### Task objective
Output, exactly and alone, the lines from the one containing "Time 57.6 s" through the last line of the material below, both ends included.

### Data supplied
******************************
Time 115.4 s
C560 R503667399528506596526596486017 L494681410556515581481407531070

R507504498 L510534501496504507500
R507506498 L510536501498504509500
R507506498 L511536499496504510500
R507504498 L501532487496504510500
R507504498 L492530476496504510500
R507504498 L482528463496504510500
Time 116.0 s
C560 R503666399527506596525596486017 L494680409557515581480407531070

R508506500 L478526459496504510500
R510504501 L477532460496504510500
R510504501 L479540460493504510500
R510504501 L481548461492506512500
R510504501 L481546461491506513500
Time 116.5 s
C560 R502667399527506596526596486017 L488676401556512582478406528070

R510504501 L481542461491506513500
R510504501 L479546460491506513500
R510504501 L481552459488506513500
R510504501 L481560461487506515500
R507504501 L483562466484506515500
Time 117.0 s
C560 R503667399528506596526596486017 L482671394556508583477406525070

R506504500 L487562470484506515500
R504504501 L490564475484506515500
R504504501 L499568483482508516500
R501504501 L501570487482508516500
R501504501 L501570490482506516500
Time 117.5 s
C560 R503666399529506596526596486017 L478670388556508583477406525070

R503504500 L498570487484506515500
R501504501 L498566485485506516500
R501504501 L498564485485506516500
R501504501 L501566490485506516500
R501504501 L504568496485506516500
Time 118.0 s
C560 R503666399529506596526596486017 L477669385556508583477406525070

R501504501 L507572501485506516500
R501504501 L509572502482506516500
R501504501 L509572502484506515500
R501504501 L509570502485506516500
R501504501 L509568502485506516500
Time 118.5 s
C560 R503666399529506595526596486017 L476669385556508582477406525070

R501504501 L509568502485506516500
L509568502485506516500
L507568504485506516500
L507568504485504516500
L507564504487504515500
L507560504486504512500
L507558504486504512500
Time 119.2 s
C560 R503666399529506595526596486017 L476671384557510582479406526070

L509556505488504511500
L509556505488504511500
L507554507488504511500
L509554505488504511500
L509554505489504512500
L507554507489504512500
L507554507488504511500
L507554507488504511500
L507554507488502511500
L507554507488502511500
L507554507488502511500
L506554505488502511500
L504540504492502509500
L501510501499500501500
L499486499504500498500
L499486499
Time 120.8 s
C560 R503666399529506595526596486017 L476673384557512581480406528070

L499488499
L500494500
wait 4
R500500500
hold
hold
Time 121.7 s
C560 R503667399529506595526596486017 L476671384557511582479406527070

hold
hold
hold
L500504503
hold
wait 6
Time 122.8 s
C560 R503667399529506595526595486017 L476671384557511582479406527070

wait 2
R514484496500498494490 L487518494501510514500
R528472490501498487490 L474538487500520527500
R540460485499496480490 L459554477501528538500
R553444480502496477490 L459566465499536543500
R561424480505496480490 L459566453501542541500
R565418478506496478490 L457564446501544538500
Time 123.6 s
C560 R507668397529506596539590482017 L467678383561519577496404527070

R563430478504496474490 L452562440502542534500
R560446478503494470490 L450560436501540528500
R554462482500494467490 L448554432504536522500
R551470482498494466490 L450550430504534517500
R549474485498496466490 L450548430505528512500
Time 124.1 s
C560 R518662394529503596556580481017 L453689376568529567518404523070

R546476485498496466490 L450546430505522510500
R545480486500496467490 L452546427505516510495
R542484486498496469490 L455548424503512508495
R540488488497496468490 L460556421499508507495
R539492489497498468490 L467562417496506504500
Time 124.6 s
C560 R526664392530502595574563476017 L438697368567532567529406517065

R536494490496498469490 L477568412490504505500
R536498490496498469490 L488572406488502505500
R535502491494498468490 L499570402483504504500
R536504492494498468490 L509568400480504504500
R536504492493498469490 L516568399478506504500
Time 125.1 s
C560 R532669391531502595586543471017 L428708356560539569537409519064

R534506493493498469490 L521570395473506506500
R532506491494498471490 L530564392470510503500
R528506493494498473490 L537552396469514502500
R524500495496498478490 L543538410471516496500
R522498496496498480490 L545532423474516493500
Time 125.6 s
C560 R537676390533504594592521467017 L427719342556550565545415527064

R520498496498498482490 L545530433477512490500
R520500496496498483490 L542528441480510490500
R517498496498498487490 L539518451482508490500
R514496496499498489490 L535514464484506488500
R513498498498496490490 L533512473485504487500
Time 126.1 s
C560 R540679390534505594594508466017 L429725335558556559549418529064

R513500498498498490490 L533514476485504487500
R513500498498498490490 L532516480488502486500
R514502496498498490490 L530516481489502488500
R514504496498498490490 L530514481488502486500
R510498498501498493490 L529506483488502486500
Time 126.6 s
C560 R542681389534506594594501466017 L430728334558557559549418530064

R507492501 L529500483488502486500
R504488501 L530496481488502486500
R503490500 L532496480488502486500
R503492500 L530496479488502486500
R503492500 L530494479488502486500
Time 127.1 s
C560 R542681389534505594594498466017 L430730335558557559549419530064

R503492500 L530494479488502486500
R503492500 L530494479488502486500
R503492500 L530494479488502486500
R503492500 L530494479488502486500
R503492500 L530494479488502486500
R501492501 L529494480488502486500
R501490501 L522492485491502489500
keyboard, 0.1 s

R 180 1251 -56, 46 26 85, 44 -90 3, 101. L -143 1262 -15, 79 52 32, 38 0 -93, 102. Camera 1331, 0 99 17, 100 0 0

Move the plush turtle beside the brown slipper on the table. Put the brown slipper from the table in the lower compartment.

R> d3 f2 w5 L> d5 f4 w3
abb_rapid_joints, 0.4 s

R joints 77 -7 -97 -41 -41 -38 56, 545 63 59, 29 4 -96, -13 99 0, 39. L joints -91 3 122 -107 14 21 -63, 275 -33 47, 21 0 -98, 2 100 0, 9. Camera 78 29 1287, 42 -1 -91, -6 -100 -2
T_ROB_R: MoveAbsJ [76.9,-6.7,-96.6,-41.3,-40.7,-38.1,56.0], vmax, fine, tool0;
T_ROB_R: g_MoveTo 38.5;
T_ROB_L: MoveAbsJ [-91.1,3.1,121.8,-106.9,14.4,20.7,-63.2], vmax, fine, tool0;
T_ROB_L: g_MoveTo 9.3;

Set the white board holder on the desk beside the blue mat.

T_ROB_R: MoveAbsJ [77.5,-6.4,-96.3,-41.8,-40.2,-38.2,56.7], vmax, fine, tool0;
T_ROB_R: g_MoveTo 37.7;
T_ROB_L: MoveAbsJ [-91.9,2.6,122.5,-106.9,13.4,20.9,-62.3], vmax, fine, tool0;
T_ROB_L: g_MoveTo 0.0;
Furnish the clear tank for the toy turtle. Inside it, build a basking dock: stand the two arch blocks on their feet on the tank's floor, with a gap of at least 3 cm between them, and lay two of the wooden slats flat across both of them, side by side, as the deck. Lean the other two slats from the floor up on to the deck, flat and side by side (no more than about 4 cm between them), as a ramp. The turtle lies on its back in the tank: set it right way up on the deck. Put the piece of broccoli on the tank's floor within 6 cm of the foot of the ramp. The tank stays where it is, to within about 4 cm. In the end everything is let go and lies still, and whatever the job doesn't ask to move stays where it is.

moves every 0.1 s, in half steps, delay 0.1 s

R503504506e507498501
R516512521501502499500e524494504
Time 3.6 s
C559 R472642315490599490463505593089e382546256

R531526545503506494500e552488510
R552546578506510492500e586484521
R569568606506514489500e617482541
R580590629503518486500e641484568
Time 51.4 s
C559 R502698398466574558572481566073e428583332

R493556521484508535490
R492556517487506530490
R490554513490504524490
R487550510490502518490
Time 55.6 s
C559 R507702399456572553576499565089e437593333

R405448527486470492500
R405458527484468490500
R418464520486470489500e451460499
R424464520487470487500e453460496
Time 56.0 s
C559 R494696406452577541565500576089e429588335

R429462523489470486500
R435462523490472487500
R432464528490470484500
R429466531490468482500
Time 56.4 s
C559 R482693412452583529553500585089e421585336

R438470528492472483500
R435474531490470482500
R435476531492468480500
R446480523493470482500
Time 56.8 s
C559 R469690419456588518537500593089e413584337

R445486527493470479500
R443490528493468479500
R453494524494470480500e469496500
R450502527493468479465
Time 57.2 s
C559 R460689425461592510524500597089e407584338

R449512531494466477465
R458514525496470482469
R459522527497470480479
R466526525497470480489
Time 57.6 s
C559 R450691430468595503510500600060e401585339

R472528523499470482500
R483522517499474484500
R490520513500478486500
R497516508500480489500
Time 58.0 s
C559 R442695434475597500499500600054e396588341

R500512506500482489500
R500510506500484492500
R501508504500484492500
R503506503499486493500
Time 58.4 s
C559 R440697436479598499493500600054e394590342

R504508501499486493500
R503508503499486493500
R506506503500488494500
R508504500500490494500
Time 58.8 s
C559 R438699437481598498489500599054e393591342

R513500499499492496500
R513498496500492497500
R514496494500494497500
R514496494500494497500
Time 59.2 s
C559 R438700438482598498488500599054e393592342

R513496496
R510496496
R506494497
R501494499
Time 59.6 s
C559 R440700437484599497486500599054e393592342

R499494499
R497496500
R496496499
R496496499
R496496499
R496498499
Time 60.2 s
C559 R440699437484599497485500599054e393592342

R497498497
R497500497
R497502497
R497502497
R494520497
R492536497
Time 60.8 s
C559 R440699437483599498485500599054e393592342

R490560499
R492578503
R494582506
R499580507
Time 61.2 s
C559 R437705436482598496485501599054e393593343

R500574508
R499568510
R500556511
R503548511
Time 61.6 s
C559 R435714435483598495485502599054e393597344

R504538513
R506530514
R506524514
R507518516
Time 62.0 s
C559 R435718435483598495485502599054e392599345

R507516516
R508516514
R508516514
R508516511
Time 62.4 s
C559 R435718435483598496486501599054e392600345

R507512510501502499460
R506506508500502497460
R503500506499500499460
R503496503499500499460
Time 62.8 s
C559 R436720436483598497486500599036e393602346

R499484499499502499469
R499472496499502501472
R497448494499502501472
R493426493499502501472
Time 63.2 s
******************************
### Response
Time 57.6 s
C559 R450691430468595503510500600060e401585339

R472528523499470482500
R483522517499474484500
R490520513500478486500
R497516508500480489500
Time 58.0 s
C559 R442695434475597500499500600054e396588341

R500512506500482489500
R500510506500484492500
R501508504500484492500
R503506503499486493500
Time 58.4 s
C559 R440697436479598499493500600054e394590342

R504508501499486493500
R503508503499486493500
R506506503500488494500
R508504500500490494500
Time 58.8 s
C559 R438699437481598498489500599054e393591342

R513500499499492496500
R513498496500492497500
R514496494500494497500
R514496494500494497500
Time 59.2 s
C559 R438700438482598498488500599054e393592342

R513496496
R510496496
R506494497
R501494499
Time 59.6 s
C559 R440700437484599497486500599054e393592342

R499494499
R497496500
R496496499
R496496499
R496496499
R496498499
Time 60.2 s
C559 R440699437484599497485500599054e393592342

R497498497
R497500497
R497502497
R497502497
R494520497
R492536497
Time 60.8 s
C559 R440699437483599498485500599054e393592342

R490560499
R492578503
R494582506
R499580507
Time 61.2 s
C559 R437705436482598496485501599054e393593343

R500574508
R499568510
R500556511
R503548511
Time 61.6 s
C559 R435714435483598495485502599054e393597344

R504538513
R506530514
R506524514
R507518516
Time 62.0 s
C559 R435718435483598495485502599054e392599345

R507516516
R508516514
R508516514
R508516511
Time 62.4 s
C559 R435718435483598496486501599054e392600345

R507512510501502499460
R506506508500502497460
R503500506499500499460
R503496503499500499460
Time 62.8 s
C559 R436720436483598497486500599036e393602346

R499484499499502499469
R499472496499502501472
R497448494499502501472
R493426493499502501472
Time 63.2 s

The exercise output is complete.